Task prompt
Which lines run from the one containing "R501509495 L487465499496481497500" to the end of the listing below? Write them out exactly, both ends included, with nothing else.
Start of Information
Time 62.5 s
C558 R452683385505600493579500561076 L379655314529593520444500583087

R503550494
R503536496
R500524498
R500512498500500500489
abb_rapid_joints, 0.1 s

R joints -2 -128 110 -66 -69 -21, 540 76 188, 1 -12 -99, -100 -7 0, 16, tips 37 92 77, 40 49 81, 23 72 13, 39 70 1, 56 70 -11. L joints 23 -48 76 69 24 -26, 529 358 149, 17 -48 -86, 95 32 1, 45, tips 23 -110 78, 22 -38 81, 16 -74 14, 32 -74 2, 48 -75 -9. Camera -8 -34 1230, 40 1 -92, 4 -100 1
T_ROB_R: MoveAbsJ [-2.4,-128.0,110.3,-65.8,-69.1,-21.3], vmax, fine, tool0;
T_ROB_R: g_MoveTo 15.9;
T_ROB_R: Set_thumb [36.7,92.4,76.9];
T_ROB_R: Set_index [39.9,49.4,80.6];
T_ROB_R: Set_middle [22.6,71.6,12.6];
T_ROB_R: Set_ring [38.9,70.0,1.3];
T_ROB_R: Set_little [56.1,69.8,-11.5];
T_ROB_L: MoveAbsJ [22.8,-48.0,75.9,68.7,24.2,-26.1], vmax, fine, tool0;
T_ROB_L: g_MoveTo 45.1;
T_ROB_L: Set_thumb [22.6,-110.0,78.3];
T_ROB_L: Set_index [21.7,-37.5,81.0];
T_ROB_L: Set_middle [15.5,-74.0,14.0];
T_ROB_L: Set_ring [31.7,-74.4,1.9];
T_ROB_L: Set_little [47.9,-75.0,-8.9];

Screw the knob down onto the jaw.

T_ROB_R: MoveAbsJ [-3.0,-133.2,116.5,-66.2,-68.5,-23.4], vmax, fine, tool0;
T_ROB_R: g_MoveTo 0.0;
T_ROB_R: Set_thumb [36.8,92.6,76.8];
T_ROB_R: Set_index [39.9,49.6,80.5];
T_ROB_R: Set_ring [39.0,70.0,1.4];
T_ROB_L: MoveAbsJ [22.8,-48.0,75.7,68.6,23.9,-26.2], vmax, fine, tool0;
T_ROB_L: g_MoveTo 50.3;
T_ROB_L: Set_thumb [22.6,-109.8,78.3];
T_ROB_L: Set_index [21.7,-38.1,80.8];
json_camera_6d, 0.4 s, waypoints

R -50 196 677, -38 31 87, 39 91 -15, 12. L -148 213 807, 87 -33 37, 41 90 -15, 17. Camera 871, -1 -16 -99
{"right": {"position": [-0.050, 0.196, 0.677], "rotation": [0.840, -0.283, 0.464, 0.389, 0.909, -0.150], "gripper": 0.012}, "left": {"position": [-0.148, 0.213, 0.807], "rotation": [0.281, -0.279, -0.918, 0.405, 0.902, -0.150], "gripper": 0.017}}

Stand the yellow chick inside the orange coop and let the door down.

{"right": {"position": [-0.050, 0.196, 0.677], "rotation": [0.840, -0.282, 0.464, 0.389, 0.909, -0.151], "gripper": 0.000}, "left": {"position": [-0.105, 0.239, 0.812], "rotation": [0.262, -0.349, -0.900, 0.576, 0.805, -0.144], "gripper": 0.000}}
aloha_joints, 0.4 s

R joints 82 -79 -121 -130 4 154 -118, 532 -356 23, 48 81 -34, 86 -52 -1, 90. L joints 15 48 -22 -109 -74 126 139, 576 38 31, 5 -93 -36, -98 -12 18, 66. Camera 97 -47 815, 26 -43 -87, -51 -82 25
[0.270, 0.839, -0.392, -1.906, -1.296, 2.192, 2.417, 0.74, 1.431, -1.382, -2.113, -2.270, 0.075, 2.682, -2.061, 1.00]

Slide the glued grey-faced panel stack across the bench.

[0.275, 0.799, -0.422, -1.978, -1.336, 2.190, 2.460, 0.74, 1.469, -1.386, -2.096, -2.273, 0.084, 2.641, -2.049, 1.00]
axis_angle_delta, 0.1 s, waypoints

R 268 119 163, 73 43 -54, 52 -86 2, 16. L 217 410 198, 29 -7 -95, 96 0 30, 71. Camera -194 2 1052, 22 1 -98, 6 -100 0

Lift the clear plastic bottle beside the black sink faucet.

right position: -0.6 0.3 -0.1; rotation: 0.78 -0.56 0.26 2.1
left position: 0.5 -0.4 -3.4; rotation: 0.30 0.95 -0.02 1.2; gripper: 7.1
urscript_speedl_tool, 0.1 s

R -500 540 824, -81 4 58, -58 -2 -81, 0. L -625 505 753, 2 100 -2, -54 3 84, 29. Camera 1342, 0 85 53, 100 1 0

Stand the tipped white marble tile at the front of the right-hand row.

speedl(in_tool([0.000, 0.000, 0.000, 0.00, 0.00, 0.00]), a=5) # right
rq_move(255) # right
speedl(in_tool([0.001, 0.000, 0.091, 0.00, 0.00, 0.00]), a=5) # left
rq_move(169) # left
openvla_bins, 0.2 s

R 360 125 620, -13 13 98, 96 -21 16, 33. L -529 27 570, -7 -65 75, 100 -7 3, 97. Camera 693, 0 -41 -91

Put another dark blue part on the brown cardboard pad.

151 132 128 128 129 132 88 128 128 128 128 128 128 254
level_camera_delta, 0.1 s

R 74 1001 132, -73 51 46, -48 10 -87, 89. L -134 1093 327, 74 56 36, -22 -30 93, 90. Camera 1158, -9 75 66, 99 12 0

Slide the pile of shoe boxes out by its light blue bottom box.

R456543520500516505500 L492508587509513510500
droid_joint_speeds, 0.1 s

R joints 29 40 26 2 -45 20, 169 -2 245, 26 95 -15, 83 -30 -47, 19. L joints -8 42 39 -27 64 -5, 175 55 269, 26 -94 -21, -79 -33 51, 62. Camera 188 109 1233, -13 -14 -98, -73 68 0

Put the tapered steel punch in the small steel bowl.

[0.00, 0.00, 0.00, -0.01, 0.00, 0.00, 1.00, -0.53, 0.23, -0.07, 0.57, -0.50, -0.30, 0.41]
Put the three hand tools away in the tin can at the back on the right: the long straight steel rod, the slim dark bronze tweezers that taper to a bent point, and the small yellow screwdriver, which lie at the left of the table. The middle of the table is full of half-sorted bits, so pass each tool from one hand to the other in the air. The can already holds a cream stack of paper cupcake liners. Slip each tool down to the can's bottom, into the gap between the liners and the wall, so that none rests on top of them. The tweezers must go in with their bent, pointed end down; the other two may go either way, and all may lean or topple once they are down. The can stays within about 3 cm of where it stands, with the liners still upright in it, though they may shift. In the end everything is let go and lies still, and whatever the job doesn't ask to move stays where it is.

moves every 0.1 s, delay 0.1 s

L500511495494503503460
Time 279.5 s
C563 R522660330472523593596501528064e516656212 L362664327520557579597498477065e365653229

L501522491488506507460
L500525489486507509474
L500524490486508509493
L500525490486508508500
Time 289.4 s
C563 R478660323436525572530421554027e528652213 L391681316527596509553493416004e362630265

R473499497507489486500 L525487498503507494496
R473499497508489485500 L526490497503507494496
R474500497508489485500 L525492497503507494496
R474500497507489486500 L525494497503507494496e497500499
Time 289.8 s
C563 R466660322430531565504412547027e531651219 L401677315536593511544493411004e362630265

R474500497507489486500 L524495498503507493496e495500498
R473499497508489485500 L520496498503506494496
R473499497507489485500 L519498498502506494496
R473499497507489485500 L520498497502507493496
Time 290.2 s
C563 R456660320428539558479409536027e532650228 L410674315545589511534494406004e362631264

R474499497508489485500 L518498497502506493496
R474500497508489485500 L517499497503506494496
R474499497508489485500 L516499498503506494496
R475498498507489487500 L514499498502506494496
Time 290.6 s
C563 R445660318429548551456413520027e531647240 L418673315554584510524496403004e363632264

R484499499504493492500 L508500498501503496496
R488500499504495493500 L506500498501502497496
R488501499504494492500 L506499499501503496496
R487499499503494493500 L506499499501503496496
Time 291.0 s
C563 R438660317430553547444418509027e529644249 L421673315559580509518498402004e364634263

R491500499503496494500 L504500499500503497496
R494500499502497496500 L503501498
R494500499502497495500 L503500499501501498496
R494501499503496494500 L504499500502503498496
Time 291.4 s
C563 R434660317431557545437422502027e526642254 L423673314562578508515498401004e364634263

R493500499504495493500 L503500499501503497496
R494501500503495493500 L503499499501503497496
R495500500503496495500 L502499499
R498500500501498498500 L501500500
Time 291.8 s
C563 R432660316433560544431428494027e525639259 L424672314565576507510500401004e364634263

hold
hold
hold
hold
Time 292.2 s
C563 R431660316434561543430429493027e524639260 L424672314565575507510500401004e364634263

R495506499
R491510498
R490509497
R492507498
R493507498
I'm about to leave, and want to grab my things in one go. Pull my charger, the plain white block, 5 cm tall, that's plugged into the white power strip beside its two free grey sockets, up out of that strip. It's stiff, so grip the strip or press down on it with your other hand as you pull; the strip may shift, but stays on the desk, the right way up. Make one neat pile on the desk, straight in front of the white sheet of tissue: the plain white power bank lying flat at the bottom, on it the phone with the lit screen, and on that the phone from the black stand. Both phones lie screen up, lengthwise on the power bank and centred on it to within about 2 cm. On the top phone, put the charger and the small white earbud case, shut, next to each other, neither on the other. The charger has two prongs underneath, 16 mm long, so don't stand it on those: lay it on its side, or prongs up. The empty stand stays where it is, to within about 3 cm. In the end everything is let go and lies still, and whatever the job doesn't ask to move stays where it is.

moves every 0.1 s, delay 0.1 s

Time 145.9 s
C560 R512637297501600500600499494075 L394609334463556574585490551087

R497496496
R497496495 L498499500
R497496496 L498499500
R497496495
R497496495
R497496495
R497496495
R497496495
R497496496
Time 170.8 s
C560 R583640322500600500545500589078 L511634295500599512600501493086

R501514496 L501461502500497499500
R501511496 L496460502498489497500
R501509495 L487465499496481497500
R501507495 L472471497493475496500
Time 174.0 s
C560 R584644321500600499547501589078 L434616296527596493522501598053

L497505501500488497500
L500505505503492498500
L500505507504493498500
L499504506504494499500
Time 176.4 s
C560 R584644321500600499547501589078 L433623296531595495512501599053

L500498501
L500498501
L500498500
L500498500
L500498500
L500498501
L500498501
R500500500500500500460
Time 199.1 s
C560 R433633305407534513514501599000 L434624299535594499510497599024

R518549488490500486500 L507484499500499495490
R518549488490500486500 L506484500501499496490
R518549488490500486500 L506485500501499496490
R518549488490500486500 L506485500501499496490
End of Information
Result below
R501509495 L487465499496481497500
R501507495 L472471497493475496500
Time 174.0 s
C560 R584644321500600499547501589078 L434616296527596493522501598053

L497505501500488497500
L500505505503492498500
L500505507504493498500
L499504506504494499500
Time 176.4 s
C560 R584644321500600499547501589078 L433623296531595495512501599053

L500498501
L500498501
L500498500
L500498500
L500498500
L500498501
L500498501
R500500500500500500460
Time 199.1 s
C560 R433633305407534513514501599000 L434624299535594499510497599024

R518549488490500486500 L507484499500499495490
R518549488490500486500 L506484500501499496490
R518549488490500486500 L506485500501499496490
R518549488490500486500 L506485500501499496490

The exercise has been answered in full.